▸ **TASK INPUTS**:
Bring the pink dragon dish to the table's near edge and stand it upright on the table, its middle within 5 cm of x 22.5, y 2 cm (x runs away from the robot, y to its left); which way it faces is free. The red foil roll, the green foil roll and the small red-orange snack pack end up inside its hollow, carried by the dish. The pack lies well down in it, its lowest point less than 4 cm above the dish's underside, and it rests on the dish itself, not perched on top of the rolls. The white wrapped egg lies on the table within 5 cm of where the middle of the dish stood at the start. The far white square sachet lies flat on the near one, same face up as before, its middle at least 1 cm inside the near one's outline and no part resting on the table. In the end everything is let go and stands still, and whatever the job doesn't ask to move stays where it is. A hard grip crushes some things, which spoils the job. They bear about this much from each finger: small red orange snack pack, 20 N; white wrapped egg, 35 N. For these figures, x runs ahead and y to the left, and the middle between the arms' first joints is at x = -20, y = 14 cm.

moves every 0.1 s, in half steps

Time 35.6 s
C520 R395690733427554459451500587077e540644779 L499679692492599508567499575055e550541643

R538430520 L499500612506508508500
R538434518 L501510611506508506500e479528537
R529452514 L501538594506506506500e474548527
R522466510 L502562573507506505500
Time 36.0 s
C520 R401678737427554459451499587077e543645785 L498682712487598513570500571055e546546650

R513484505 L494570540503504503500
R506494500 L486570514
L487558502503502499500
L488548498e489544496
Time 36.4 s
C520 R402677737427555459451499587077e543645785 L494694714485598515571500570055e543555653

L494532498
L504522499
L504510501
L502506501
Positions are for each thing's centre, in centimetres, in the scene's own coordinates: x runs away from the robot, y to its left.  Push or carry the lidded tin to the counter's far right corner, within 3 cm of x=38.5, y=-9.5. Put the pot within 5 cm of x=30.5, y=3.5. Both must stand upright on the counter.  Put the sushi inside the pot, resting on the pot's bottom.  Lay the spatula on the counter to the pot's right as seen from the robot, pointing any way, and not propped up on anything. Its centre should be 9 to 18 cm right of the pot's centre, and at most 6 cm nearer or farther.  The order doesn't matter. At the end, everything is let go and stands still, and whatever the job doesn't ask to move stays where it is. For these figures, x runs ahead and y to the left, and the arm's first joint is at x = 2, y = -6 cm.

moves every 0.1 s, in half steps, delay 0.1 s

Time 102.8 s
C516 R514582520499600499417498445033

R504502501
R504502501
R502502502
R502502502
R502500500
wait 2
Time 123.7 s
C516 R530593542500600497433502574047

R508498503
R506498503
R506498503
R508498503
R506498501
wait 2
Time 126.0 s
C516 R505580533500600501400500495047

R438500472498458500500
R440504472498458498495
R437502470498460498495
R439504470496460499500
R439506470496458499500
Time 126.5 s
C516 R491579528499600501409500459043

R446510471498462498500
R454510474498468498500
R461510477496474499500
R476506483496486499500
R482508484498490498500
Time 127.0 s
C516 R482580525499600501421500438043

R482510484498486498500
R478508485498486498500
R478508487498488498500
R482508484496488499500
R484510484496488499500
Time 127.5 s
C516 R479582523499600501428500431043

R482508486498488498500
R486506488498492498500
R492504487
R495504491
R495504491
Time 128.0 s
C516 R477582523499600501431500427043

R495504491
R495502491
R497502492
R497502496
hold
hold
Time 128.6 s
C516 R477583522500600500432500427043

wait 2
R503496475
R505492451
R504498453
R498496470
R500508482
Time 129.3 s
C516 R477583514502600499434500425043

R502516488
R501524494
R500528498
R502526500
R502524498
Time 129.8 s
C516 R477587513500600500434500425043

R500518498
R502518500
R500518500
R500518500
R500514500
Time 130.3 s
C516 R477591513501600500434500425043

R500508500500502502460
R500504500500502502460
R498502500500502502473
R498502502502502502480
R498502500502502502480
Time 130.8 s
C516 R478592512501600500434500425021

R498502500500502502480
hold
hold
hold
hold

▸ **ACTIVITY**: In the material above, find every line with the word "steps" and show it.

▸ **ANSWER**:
moves every 0.1 s, in half steps
moves every 0.1 s, in half steps, delay 0.1 s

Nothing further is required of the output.